Why is open source so confusing? Isn't it possible to do things clearer? At least per language because some languages use specific names.

To answer your question:
/dist means "distributable", the compiled code/library.
Folder structure varies by build system and programming language. Here are some standard conventions:
src/: "source" files to build and develop the project. This is where the original source files are located, before being compiled into fewer files to dist/, public/ or build/.
dist/: "distribution", the compiled code/library, also named public/ or build/. The files meant for production or public use are usually located here.
There may be a slight difference between these three:
build/: is a compiled version of your src/ but not a production-ready.
dist/: is a production-ready compiled version of your code.
public/: usually used as the files runs on the browser. which it may be the server-side JS and also include some HTML and CSS.
assets/: static content like images, video, audio, fonts etc.
lib/: external dependencies (when included directly).
test/: the project's tests scripts, mocks, etc.
node_modules/: includes libraries and dependencies for JS packages, used by Npm.
vendor/: includes libraries and dependencies for PHP packages, used by Composer.
bin/: files that get added to your PATH when installed.
Markdown/Text Files:
README.md: A help file which addresses setup, tutorials, and documents the project. README.txt is also used.
LICENSE.md: any rights given to you regarding the project. LICENSE or LICENSE.txt are variations of the license file name, having the same contents.
CONTRIBUTING.md: how to help out with the project. Sometimes this is addressed in the README.md file.
Specific (these could go on forever):
package.json: defines libraries and dependencies for JS packages, used by Npm.
package-lock.json: specific version lock for dependencies installed from package.json, used by Npm.
composer.json: defines libraries and dependencies for PHP packages, used by Composer.
composer.lock: specific version lock for dependencies installed from composer.json, used by Composer.
gulpfile.js: used to define functions and tasks to be run with Gulp.
.travis.yml: config file for the Travis CI environment.
.gitignore: Specification of the files meant to be ignored by Git.

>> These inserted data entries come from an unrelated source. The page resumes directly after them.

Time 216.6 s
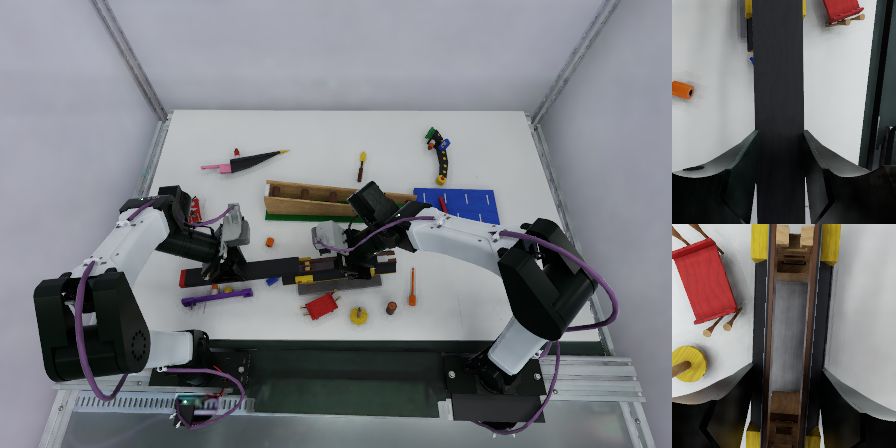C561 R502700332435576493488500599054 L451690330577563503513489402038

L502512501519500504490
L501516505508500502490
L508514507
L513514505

To answer your original question about the meaning of the dist folder:
The shortform dist stands for distributable and refers to a directory where files will be stored that can be directly used by others without the need to compile or minify the source code that is being reused.
Example: If I want to use the source code of a Java library that someone wrote, then you need to compile the sources first to make use of it. But if a library author puts the already compiled version into the repository, then you can just go ahead. Such an already compiled version is saved into the dist directory.
Something similar applies to JavaScript modules. Usually JavaScript code is minified and obfuscated for use in production. Therefore, if you want to distribute a JavaScript library, it's advisable to put the plain (not minified) source code into an src (source) directory and the minified and obfuscated version into the dist (distributable) directoy, so others can grab the minified version right away without having to minify it themselves.
Note: Some developers use names like target, build or dest (destination) instead of dist. But the purpose of these folders is identical.

Summary of the folders:
bin: binaries
contrib: contributions to the project
dist: -- see 1. and 2.
doc/s: documentation
include: headers (C/C++)
lib: libraries (C/C++)
man: short for man/manual pages (Unix/Linux), c.f. man(1)
src: source
"/dist means "distributable", the compiled code/library." ref.
"The shortform dist stands for distributable and refers to a directory where files will be stored that can be directly used by others without the need to compile or minify the source code that is being reused." ref.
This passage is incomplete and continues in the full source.